本記事の内容
本記事は『数学セミナー』(日本評論社)に掲載されている”エレガントな解答をもとむ”に出題されいている問題に、1時間で解けるか、という挑戦をする記事です。
本記事を読むにあたり、前提知識は基本的に必要ありませんが、以前紹介した記事の内容を使う場合はその旨を記述することにします。
今回は「エレガントな解答をもとむ selections」に掲載されいている問題です。
問題①
今回はパズルの問題です。
図は引用部分の下にまとめて表示します。
パズル(初級)
数学セミナー編集部編(2001)『エレガントな解答をもとむ selections』日本評論社 p6-p7.
2つの木片を組み合わせて図1の立体を作って下さい。立体の側面はA=B=C=DA=B=C=Dとします。もちろん立体は中空部分をもたず、また自由に2つの木片に分解できなければなりません。
さて、このパズルの答は図2のとおりです。
それでは以下の立体はどうでしょうか?(問題2はむずかしいと思いますので、問題1だけでも挑戦して下さい。)


いざ、チャレンジ①
チャレンジの結果….問題1はできましたが、問題2は解けませんでした…..
問題1は力技で「これはエレガントなのだろうか?」という感じになってしまいましたし、問題2に至っては時間制限と格闘して結果的にダメでした。
以下に筆者が考えたことをそのまま書きます。
筆者の解答
「スライドして組み合わせるんでしょ?」ということにはすぐ気が付きました。
なぜなら凹凸の形状から真上からかぶせてジョイントすることは不可能だからです。
問題1について
筆者は最初、「問題1?楽勝じゃん。一瞬だよ。」と思いました。
なぜなら以下のようにすれば直ちに解決だと思ったからです。

実はこれは間違いです。
なぜかと言うと、仮定A=CかつB=Dを満たしていないからです。
先程の筆者の解答だと、面Aと面C一致せず、互いに鏡像の関係になってしまいます。

さて、どうしたものかと。
「マズいぞ…問題1は簡単です、みたいな言い方をしていたのに…できない…」と思いましたがここで、ふと思いつきました。
それは「真横からのスライドでジョイントができなさそうなら、斜めからスライドする方法だってあるじゃんね?」ということです。
次にこの方針で考えてみました。
斜めからスライドする方法でジョイントするのだから、「飛び出ている部分から凹んでいる部分にかけて傾斜している必要があるな?」と思い、以下を思いつきました。

でもやっぱりダメでした。
ジョイントできません。
片側だけだったら、お終いだったのですけれど….
ここでヤケになりました。
「一方の飛び出てる部分を固定してろうじゃないか」と。
そしたらなんと、できました。
それが以下です。

問題2について
問題2に入る段階で既に45分が経過していて、あと15分しか有りませんでした…(言い訳)
でも、もしかしたら筆者の頭が冴えに冴えて1秒とかからず解けるかもしれません。
ということで挑戦してみましたが…..
案の定冴えに冴えるということはなく、解けませんでした。
「ナンジャコレ?」状態でした。
「もしかして問題1と同じようにできるのでは?」とは思ったのですが、それを確認している途中で時間切れでした。
投稿されたエレガントな解答とその感想①
問題1
出題者は複数の解答を提示していますが、筆者と一致しているものもあったので、それについては省略します。
とはいえ、解けたことは嬉しいのですが、出題者は自分とは異なる解答を求めていると思うと少々残念です。
問題1の解(回転) 図9のように軸Oを中心として回転すれば分解できます。
数学セミナー編集部編(2001)『エレガントな解答をもとむ selections』日本評論社 p40.

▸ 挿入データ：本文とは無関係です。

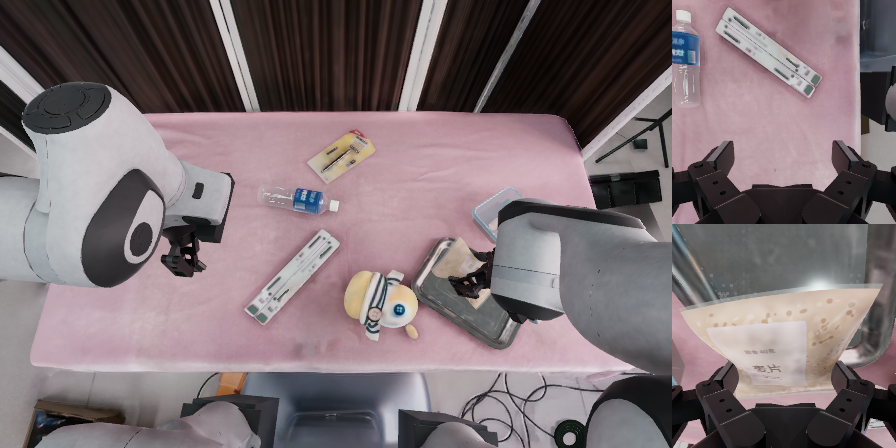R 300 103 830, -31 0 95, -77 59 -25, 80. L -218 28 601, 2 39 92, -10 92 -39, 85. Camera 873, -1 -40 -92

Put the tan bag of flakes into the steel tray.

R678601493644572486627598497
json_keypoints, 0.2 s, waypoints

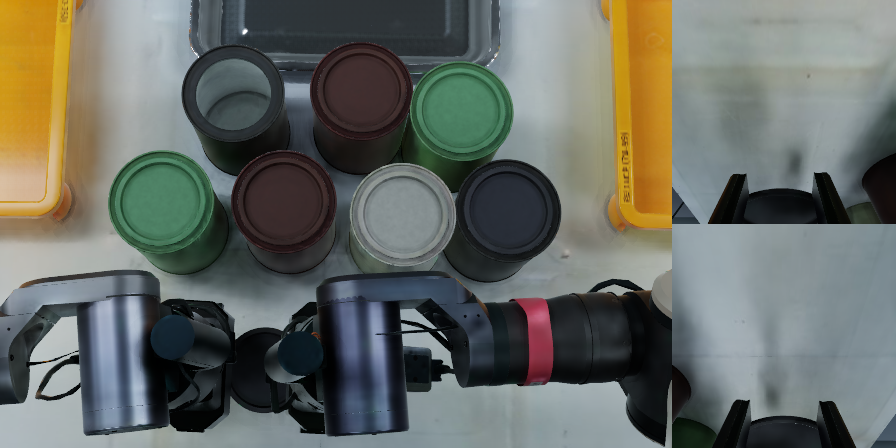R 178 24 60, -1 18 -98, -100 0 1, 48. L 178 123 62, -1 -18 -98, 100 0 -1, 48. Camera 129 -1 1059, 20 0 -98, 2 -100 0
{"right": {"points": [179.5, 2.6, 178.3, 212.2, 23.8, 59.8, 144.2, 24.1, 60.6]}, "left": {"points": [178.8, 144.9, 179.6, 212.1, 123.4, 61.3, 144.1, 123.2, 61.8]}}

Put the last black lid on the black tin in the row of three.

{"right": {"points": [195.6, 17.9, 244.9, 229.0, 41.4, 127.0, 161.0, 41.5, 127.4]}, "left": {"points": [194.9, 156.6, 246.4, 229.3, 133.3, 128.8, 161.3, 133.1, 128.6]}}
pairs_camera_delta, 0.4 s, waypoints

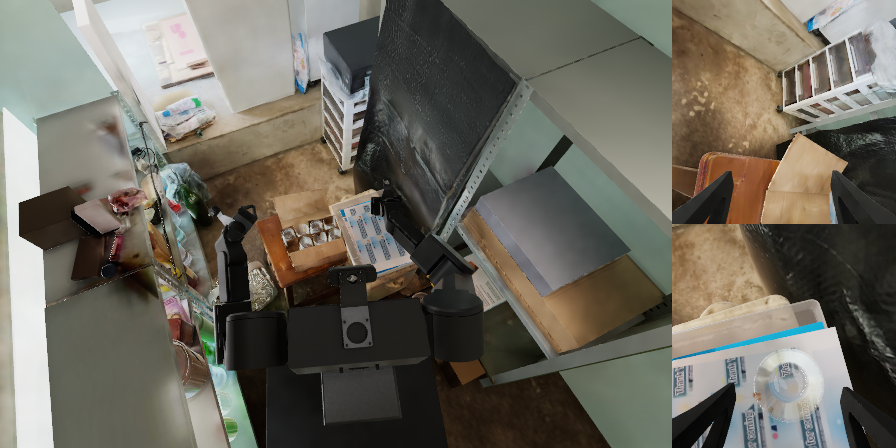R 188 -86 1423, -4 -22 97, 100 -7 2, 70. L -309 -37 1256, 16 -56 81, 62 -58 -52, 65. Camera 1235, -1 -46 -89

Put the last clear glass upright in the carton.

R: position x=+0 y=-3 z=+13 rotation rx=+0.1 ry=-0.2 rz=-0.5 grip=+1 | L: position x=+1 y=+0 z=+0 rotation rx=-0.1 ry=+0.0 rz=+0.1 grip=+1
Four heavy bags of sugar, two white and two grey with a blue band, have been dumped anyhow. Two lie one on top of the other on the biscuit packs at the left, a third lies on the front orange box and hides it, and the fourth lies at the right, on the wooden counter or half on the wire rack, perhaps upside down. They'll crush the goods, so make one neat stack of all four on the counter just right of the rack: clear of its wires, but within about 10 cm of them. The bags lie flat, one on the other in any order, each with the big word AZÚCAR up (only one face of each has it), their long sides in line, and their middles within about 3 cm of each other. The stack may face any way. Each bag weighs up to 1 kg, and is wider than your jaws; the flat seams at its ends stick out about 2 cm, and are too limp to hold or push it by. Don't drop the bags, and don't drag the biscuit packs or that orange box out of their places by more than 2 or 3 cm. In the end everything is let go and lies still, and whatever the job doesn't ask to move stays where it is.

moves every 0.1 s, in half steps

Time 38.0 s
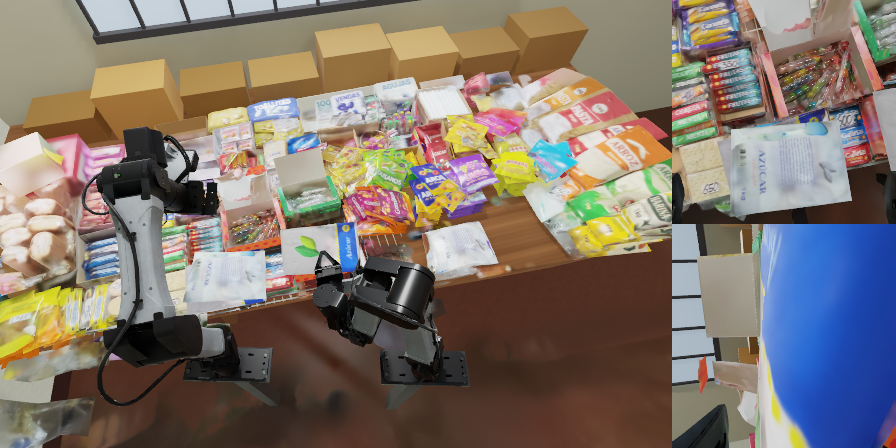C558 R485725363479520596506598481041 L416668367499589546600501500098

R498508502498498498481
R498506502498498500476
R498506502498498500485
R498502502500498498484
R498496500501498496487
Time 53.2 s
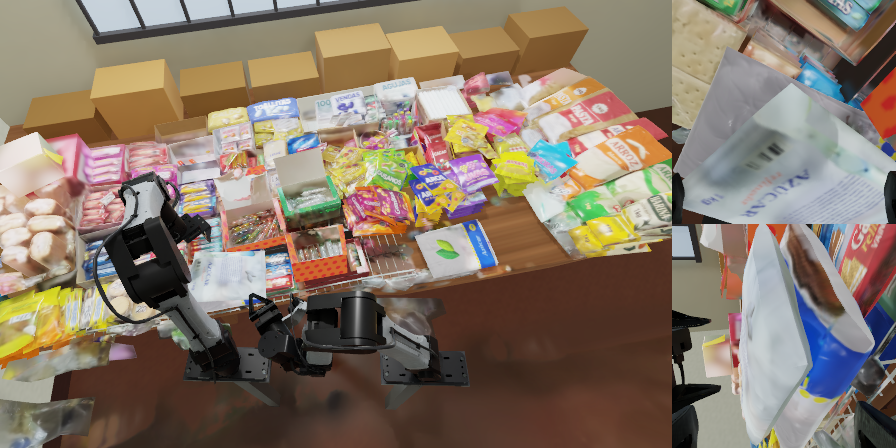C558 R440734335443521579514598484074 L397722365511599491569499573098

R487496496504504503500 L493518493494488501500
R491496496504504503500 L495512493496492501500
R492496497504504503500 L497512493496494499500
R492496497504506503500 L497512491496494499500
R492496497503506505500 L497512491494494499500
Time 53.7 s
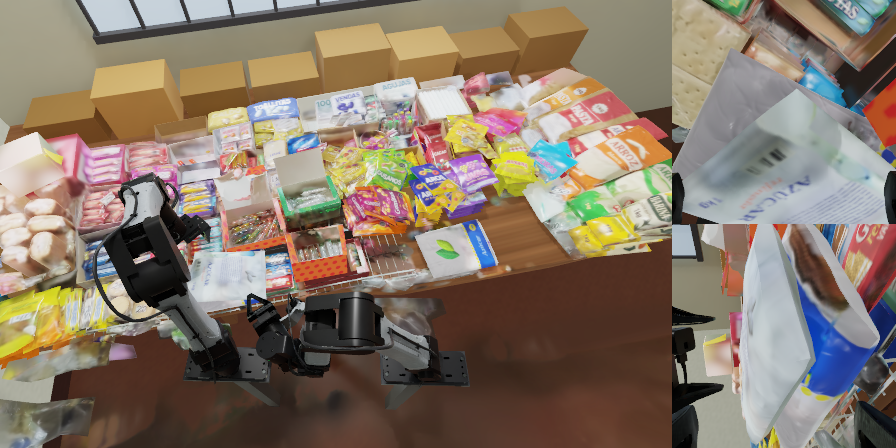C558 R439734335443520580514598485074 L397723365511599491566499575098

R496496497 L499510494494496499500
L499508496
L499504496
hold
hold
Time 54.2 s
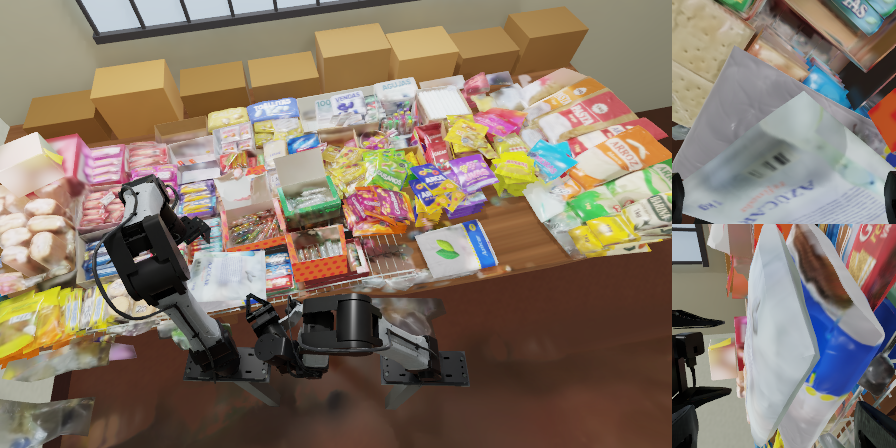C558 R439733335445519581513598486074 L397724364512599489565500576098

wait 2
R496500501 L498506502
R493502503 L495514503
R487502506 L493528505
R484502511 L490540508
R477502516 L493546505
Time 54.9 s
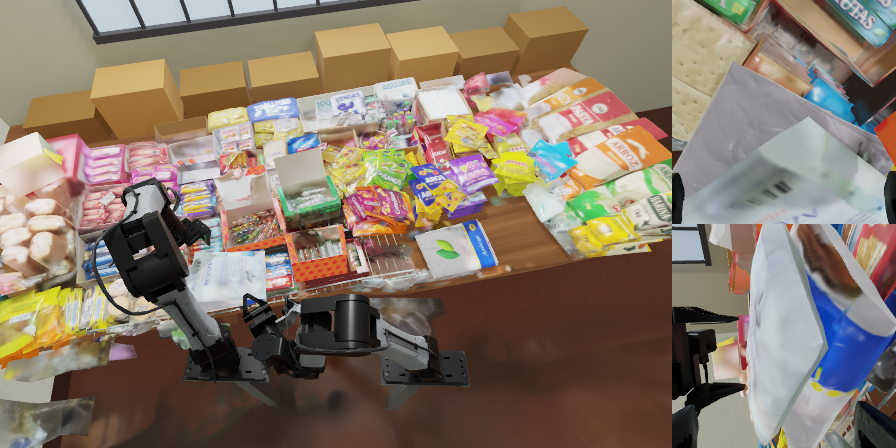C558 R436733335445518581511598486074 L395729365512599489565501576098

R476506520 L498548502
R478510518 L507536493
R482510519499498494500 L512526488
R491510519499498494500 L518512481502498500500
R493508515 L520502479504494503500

“回転”でもってジョイントする、という発想は筆者には有りませんでした…すごい…
問題2
さてさて、気になるのは問題2です。
どうやら、平行移動を駆使した解答と回転を駆使した解答があるようです。
問題2の解(平行移動) 図7に示すように、木片Qをベクトルβの方向へ平行移動することで2つの木片に分解します。
数学セミナー編集部編(2001)『エレガントな解答をもとむ selections』日本評論社 p39.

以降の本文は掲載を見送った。